Panelists, who include journalists from local papers, said the challenges are varied -- starting with how to bring back the dollars that once relied heavily on advertising to increase readership. As the publisher attempts to determine how to achieve this, it can disappoint some of its most loyal readers who still subscribe and pay money for the content. In Texas, for example, a strong investigative paper covering the southern border doesn’t exist, one panelist said.

Mandy Jenkins -- a journalist who has had to start thinking like a businessperson -- launched Mahoning Matters in Youngstown, Ohio in October 2019 after local paper The Vindicator was sold. Jenkins said the majority of the staff transferred over to this new community paper. Partial funding was provided through the Compass Experiment, a local news laboratory founded by McClatchy and Google to explore new sustainable business models for local news.
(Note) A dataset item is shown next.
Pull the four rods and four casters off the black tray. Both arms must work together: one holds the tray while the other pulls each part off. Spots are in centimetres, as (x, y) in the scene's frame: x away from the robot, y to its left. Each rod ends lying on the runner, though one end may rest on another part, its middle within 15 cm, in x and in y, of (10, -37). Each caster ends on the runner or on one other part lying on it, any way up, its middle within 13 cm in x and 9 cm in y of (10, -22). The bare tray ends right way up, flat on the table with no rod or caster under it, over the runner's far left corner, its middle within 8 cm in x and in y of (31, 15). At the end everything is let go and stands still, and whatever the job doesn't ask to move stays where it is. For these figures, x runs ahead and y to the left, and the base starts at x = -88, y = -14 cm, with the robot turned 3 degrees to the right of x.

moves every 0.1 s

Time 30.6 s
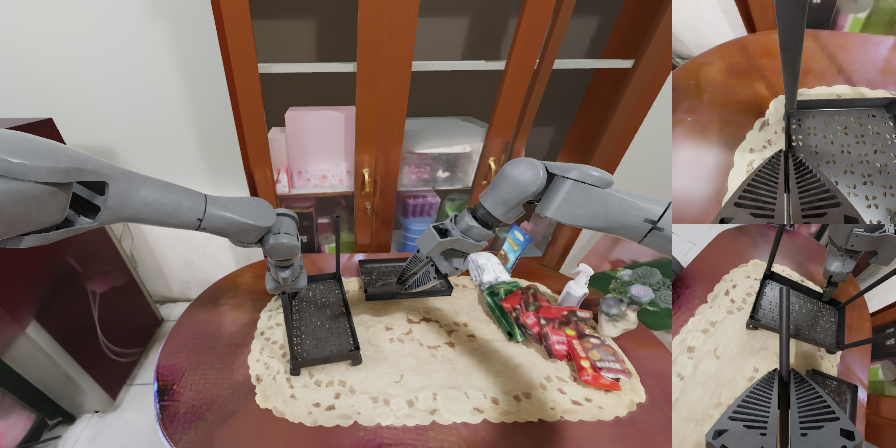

Can local news create a sustainable business? “Sustainability is incredibly difficult,” Jenkins said.

It’s one thing to hire a great staff that creates great news, she said, and another to gain the trust of local audiences, fills the gaps in the market, and meet businesses and potential donors.

“There’s not a big reliance on programmatic ads, which is the easy thing to do when you get in and start a startup business,” she said.

It’s not a non-profit, but the most promising revenue stream for small publishers points to a “giving program” from readers. “I won’t call it a membership program, yet,” she said. “But we want to turn it into that.”

Working with local foundations that have not traditionally given to news organizations is another way.